We now turn our attention to the interpretation and calculation of the area under a curve.

We begin with an example of a velocity vs. clock time graph.

• The graph below depicts the velocity, in meters/second, of some object at clock times t = 10, 20, and 30 seconds.
• We do a trapezoidal approximation of the function, based on the velocities 10, 16 and 20 m/s at these three clock times.
• We can of course calculate the slopes .6 and .4 and label these according to our conventions; we can also interpret the slopes as the average rates and which velocity changes over the two time intervals.
• We note this fact and then move on to the calculation and interpretation of the areas of the two trapezoids.

• The area of the first trapezoid, equal to the product of its average height and its width, is 13 * 10 = 130.

• The average altitude 13 represents the average 13 m/s of the two velocities 10 m/s and 16 m/s, and the width represents the 10 seconds over which this average velocity applies.
• Moving at 13 meters/second for 10 seconds gives us a displacement of 130 m.

• The area of any trapezoid on this graph will be calculated similarly, multiplying average height by width and thereby representing a product of velocity in meters/second and time interval in seconds.

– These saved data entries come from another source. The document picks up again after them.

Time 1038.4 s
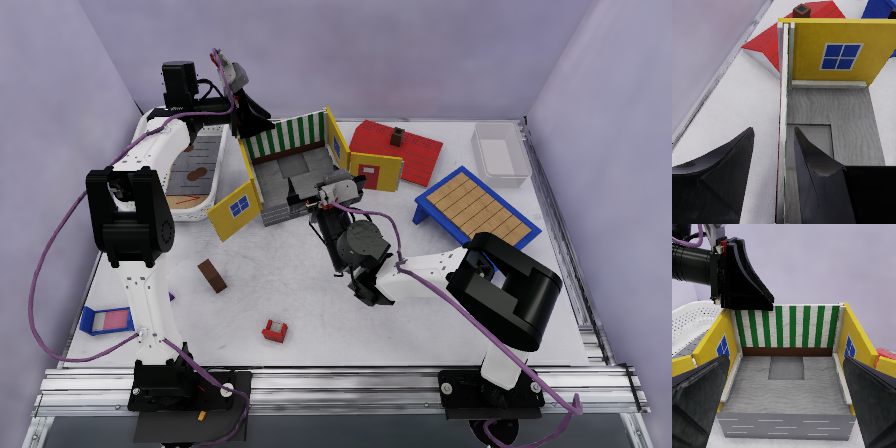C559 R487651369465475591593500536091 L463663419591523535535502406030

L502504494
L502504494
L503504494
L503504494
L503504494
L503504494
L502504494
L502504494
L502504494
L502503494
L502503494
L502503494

• The area of the second trapezoid is easily found to be 180, representing the 180 meters moved during the 10 second interval between clock times t = 20 and t = 30 seconds.

Video Clip #8

We note that the total distance traveled between clock times t = 10 and t = 30 sec is, according to this graph, the sum 130 m + 180 m = 310 m of the distances represented by the areas of the individual trapezoids.

• If this graph represents a trapezoidal approximation of some continuous function y = f(t), then 310 is an approximation to the total area under the curve defined by the graph of that function between the values t = 10 and t = 30.
• Had we used a greater number of trapezoids between these two t values, we would almost certainly have remained closer to the actual curve of the function and obtained a more accurate approximation of the precise area.

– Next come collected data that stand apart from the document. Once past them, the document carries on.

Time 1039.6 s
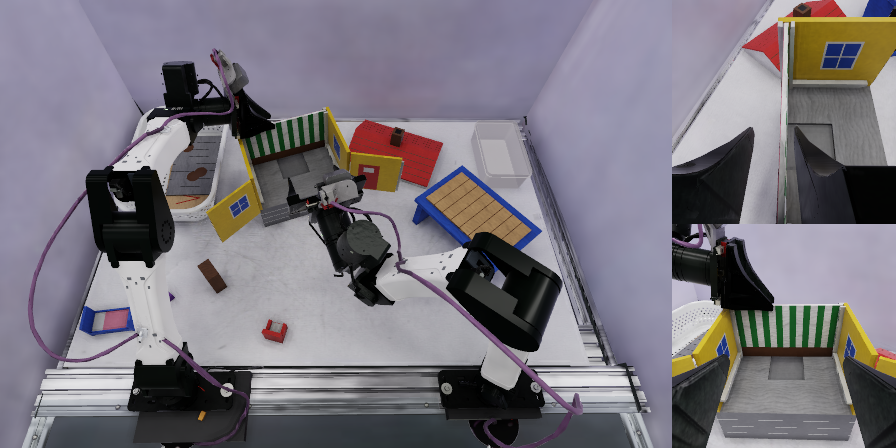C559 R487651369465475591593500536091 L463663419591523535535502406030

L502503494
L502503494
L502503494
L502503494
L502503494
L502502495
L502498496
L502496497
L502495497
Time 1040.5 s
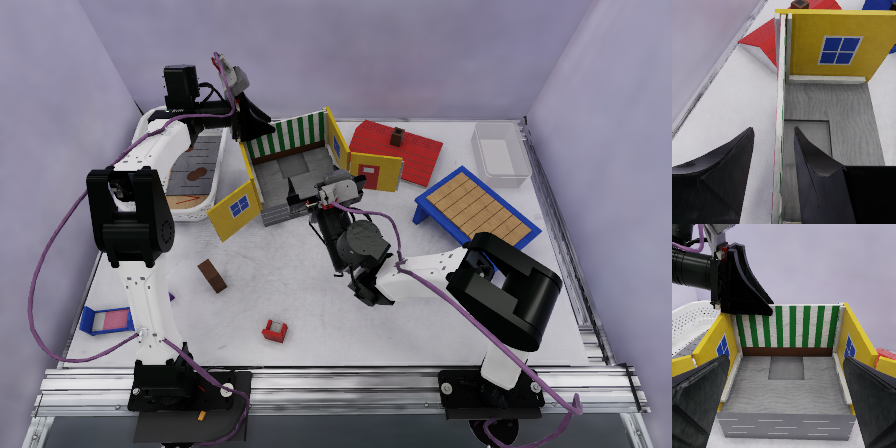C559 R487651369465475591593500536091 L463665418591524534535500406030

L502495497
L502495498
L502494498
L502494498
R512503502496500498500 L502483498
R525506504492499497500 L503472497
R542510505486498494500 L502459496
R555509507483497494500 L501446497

• We say 'almost certainly' because it is possible for some functions, especially some cyclically varying functions, to make an unfortunate choice in the lengths of our intervals and obtain a very poor approximation to the correct area.

We now show that for a function y = f(t) whose values are strictly increasing on an interval between t = a and t = b, the area of the trapezoidal approximation in fact does approach the precise area under the curve as the number of trapezoids approaches infinity.

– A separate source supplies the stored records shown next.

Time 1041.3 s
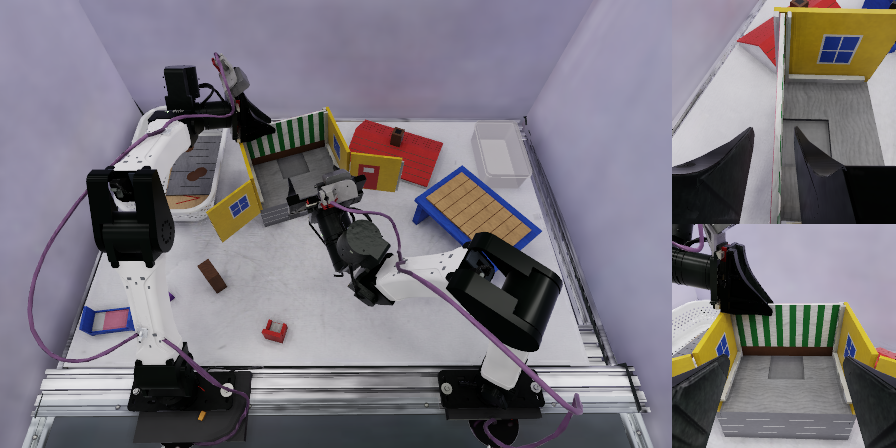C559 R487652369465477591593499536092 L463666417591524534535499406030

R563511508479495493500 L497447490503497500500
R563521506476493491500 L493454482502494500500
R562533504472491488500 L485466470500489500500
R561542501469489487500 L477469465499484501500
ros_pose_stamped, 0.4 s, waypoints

• That it should be so might seem obvious, but as the exception noted at the end of the preceding paragraph should indicate, we have to be very careful about things that seem obvious. Our intuition can easily mislead us, and we need to find a precise mathematical proof of what we think must be true before we really trust our inclinations.

The graph below depicts a function y = f(t) between t values t = a and t = b.

• We imagine dividing the region under the graph into n segments defined by t values t0, t1, t2, . . . , tn.
• Since the interval runs from t = a to t = b, the first value t0 must be equal to a, and the last value tn must be equal to b.
• The two values of t following t0 are t1 and t2; the value preceding tn is t(n-1).
• We assume here that each interval of the t axis has the same width `dt.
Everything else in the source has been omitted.